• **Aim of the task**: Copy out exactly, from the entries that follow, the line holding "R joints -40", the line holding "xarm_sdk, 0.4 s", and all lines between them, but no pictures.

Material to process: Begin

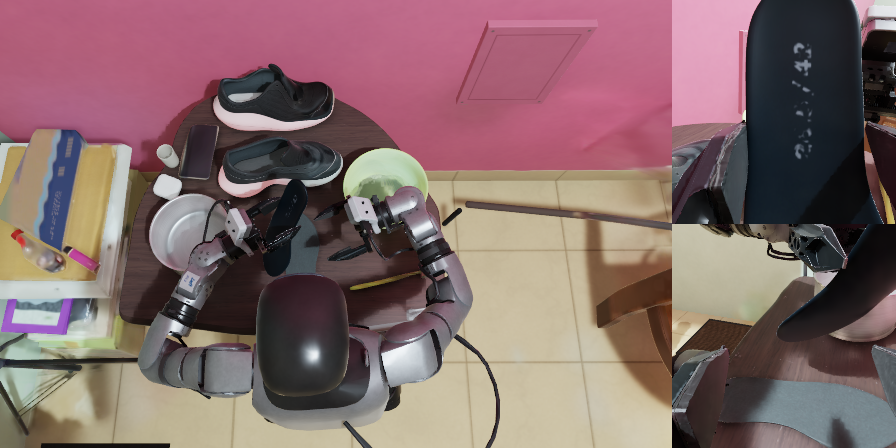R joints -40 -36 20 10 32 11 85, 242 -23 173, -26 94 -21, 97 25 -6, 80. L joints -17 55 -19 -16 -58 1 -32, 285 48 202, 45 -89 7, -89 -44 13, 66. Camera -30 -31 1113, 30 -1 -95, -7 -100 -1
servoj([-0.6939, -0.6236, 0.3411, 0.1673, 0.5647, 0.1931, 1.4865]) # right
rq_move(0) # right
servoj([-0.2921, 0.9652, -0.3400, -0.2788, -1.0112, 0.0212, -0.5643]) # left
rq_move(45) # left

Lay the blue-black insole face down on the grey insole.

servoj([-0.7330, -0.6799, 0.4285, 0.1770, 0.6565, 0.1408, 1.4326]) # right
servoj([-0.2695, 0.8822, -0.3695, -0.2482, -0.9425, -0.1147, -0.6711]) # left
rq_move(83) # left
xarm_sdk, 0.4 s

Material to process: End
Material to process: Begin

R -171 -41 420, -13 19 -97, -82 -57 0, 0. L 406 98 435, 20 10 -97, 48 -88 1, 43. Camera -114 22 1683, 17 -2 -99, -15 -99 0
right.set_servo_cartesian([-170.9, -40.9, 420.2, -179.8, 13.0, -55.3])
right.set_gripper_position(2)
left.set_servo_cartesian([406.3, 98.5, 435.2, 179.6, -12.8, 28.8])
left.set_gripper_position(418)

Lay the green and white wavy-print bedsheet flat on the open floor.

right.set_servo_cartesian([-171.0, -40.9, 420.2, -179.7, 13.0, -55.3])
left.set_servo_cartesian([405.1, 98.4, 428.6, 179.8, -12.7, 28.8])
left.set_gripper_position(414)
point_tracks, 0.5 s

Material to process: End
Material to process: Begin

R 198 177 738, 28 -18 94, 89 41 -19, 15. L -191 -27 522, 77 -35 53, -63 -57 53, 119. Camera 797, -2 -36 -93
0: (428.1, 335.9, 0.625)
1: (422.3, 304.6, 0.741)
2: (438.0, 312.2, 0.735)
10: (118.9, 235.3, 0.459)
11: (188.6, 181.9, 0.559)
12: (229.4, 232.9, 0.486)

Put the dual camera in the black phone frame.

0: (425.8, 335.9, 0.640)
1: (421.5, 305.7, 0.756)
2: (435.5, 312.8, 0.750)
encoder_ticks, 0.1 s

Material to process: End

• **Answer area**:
R joints -40 -36 20 10 32 11 85, 242 -23 173, -26 94 -21, 97 25 -6, 80. L joints -17 55 -19 -16 -58 1 -32, 285 48 202, 45 -89 7, -89 -44 13, 66. Camera -30 -31 1113, 30 -1 -95, -7 -100 -1
servoj([-0.6939, -0.6236, 0.3411, 0.1673, 0.5647, 0.1931, 1.4865]) # right
rq_move(0) # right
servoj([-0.2921, 0.9652, -0.3400, -0.2788, -1.0112, 0.0212, -0.5643]) # left
rq_move(45) # left

Lay the blue-black insole face down on the grey insole.

servoj([-0.7330, -0.6799, 0.4285, 0.1770, 0.6565, 0.1408, 1.4326]) # right
servoj([-0.2695, 0.8822, -0.3695, -0.2482, -0.9425, -0.1147, -0.6711]) # left
rq_move(83) # left
xarm_sdk, 0.4 s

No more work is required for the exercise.